Mahmoud al-Werfalli: alleged commander in the Al-Saiqa Brigade in Libya
Shortly after the warrant was issued, Professor Irving posted on Opinio Juris that questions will arise as “the ICC steps into this new era of open source evidence” – in particular problems over the verifiability of evidence. Irving observed that the International Criminal Court’s decision offered “no indication of the methods used to verify the videos being relied upon, or who they were verified by.”
Meanwhile concerns increase that platforms such as Facebook and YouTube have started to remove offending material automatically via algorithms, before it can be analysed by investigators. Undeterred, organisations like Bellingcat continue to use open source techniques to try to verify material gathered from social media platforms and elsewhere online. They allege that Mahmoud al-Werfalli’s crimes continue.

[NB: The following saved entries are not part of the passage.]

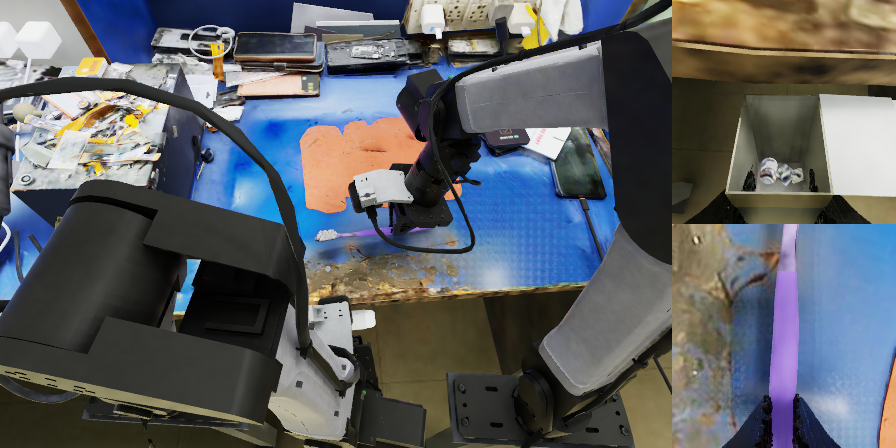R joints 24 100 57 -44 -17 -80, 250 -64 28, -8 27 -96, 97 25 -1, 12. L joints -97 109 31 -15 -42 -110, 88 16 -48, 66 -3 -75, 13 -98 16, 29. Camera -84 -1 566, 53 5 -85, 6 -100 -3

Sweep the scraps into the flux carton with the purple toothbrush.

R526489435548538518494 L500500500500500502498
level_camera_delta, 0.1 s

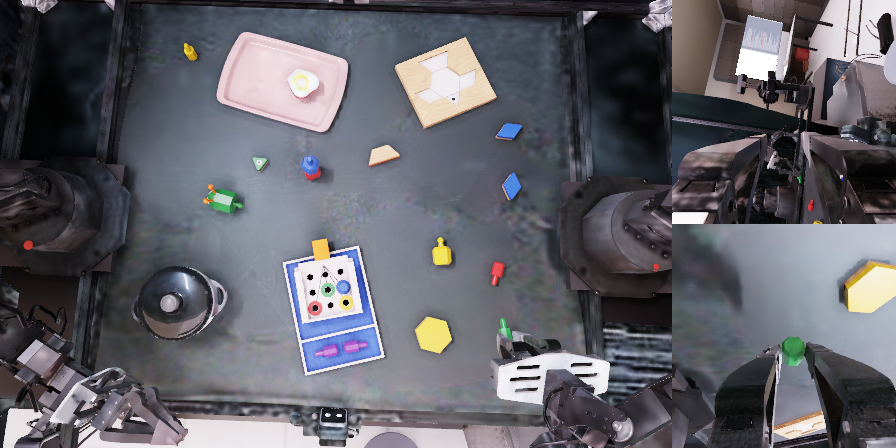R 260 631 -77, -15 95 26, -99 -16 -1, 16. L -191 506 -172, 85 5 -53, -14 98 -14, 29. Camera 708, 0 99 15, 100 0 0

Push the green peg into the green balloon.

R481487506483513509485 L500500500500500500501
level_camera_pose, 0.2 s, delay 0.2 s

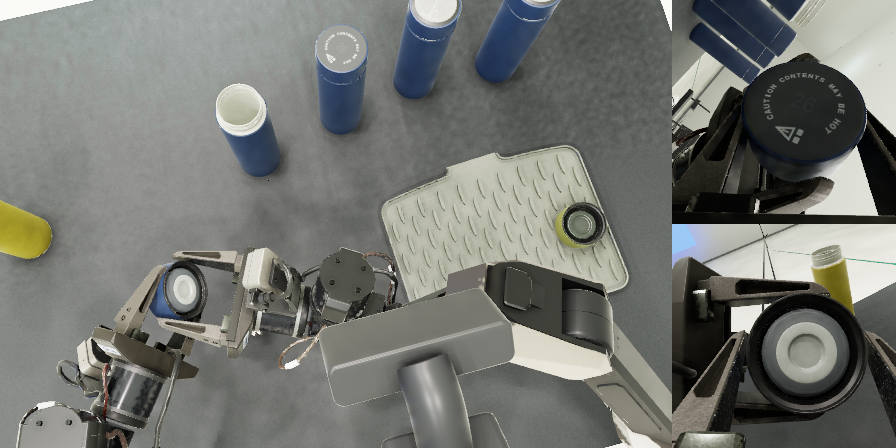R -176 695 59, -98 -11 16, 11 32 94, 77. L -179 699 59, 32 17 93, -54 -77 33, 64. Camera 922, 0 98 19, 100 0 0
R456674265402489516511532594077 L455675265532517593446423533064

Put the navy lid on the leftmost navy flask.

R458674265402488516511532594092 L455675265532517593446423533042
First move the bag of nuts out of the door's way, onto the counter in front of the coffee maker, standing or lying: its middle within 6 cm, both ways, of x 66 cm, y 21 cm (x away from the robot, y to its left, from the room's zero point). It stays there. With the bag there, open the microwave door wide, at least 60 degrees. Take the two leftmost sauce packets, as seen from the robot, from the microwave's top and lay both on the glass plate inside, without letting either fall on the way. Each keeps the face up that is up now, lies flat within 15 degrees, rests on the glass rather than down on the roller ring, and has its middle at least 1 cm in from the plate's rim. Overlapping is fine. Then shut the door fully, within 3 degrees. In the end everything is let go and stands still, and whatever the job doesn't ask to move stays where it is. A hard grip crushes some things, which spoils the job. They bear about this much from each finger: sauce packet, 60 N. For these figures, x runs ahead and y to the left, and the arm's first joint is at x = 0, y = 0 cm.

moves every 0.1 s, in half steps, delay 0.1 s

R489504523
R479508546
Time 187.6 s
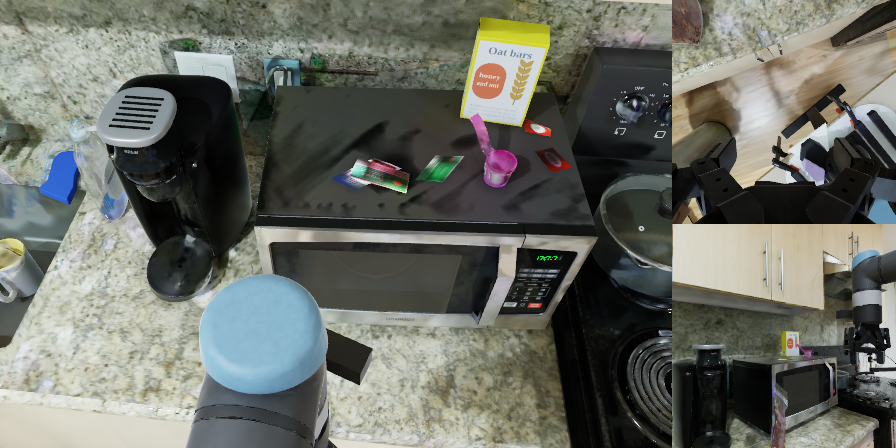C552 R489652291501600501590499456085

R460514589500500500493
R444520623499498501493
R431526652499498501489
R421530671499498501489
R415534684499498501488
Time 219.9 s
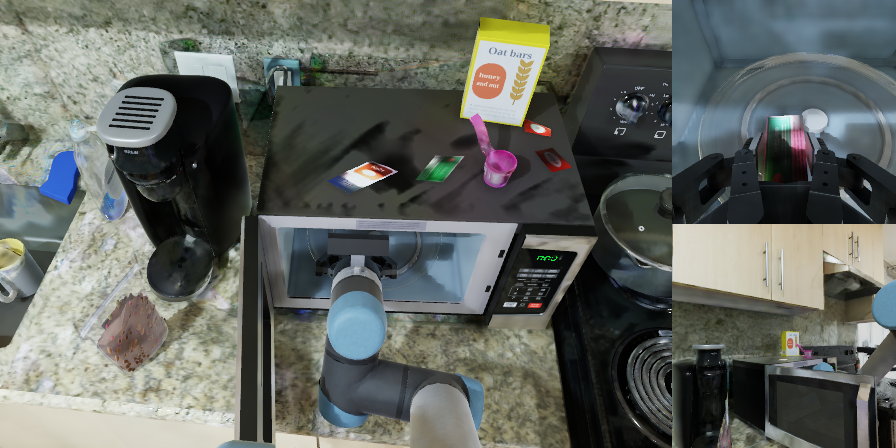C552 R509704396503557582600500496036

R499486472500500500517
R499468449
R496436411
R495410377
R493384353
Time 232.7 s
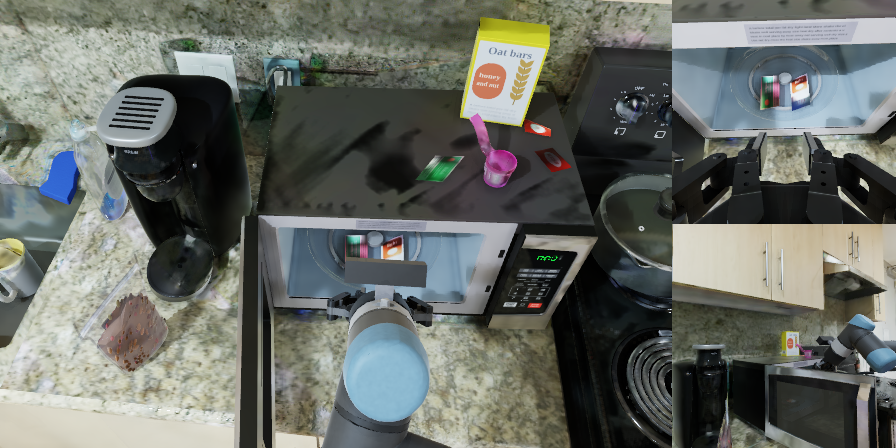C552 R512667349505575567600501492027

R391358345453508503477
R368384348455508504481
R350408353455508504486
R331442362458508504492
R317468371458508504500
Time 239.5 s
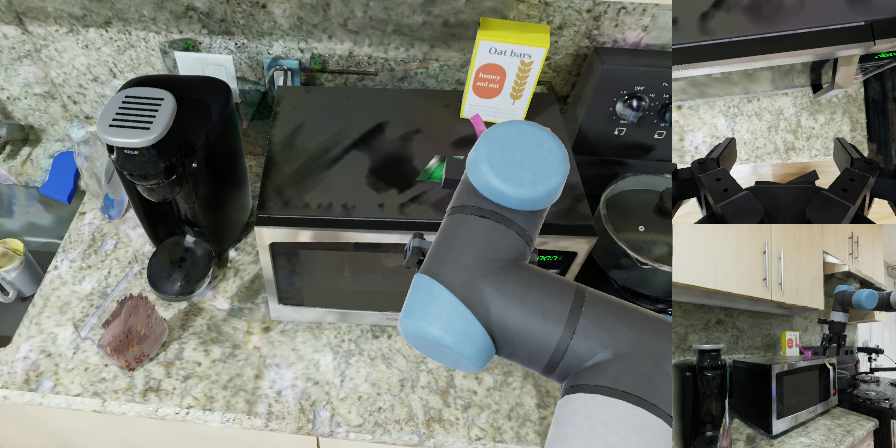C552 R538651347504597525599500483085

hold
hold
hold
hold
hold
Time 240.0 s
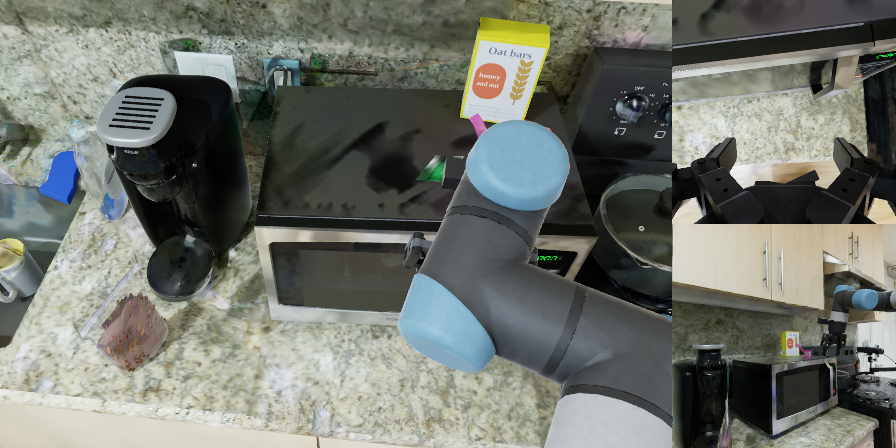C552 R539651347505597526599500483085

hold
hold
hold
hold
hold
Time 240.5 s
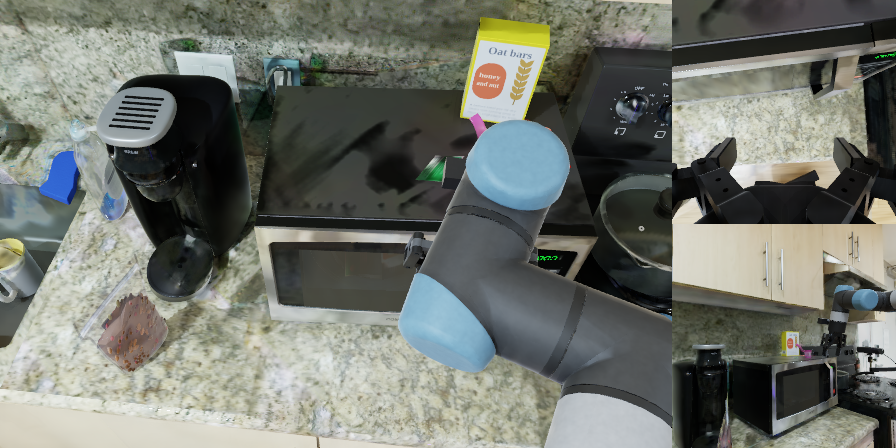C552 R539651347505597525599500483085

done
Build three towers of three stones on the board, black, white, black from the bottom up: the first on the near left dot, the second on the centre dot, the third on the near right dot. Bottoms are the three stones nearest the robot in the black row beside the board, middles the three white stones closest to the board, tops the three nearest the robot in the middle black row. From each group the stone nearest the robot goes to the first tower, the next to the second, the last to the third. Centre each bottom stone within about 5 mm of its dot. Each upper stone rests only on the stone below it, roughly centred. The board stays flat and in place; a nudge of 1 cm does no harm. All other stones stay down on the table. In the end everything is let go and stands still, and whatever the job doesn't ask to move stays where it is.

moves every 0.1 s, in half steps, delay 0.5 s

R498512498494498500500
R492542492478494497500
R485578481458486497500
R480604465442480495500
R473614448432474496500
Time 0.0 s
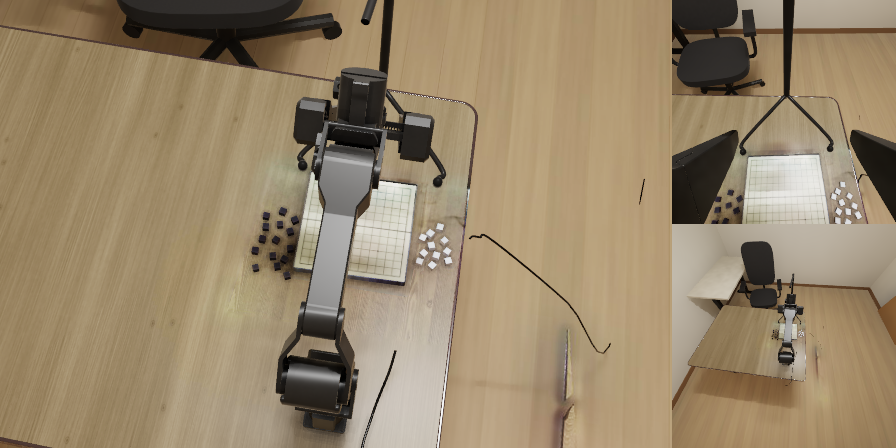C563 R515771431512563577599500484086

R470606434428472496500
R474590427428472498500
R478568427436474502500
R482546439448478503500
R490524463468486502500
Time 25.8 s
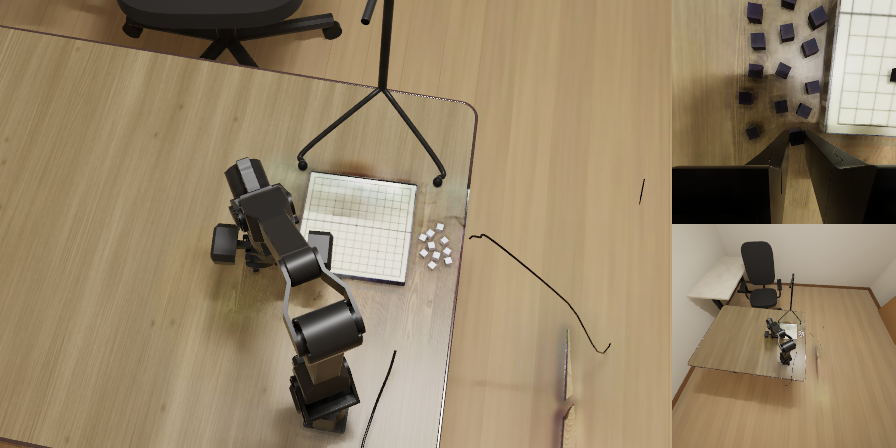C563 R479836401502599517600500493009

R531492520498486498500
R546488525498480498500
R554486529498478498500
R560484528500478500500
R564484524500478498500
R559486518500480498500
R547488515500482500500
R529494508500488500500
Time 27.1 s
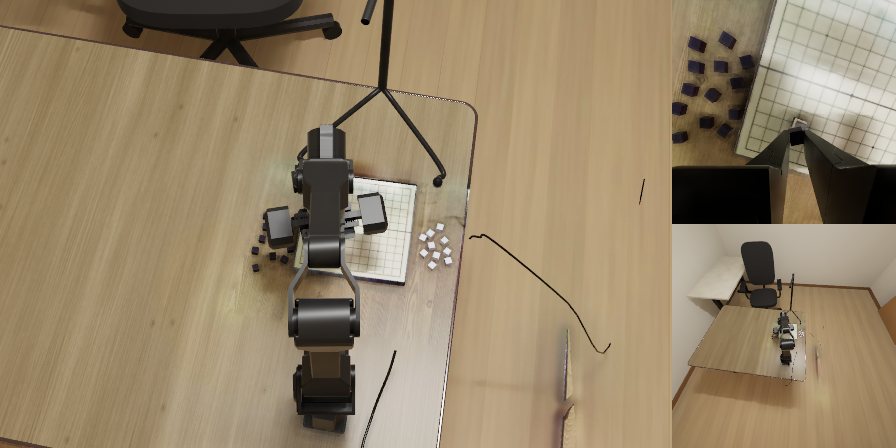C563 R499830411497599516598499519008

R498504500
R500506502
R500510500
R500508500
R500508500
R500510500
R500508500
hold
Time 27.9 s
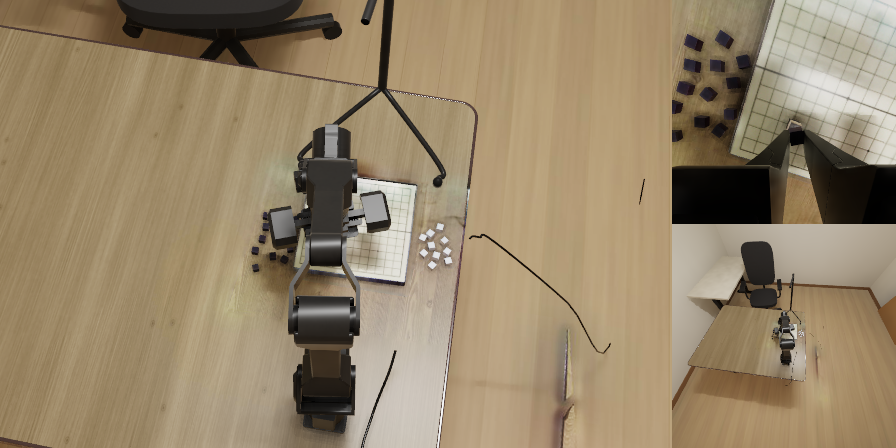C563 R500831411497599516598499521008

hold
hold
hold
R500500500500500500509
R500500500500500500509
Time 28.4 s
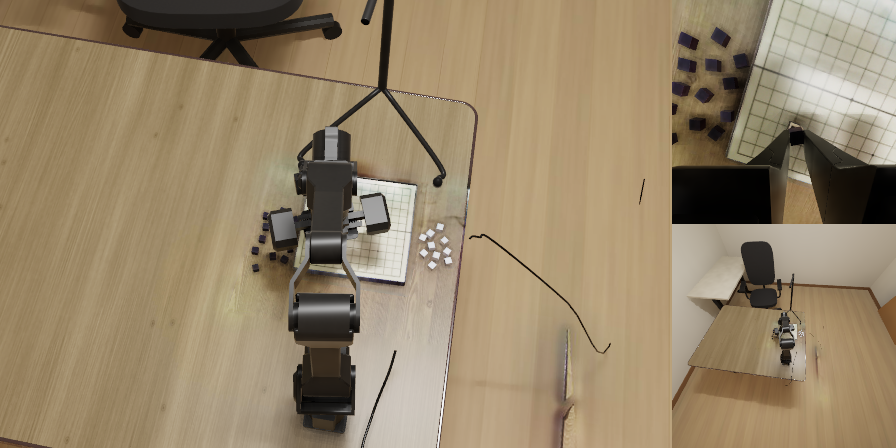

The internet is a relatively new arena for evidence gathering in international criminal cases. Corporates such as Facebook are yet to grapple fully with their roles and responsibilities.
One option for social media companies would be simply to cooperate with international tribunals: for example by providing valuable meta-data, verifying upload dates, location data, original files, editing histories, cached pages and so on. Although this would not necessarily answer all questions, it would go some of the way towards ensuring that the evidence is ready to be tested in court.
But what approach should we expect social media companies to take in practice?
Work is surely being done behind the scenes in cases like Werfalli. What comes of this remains to be seen, should he ever be transferred to face trial at the ICC.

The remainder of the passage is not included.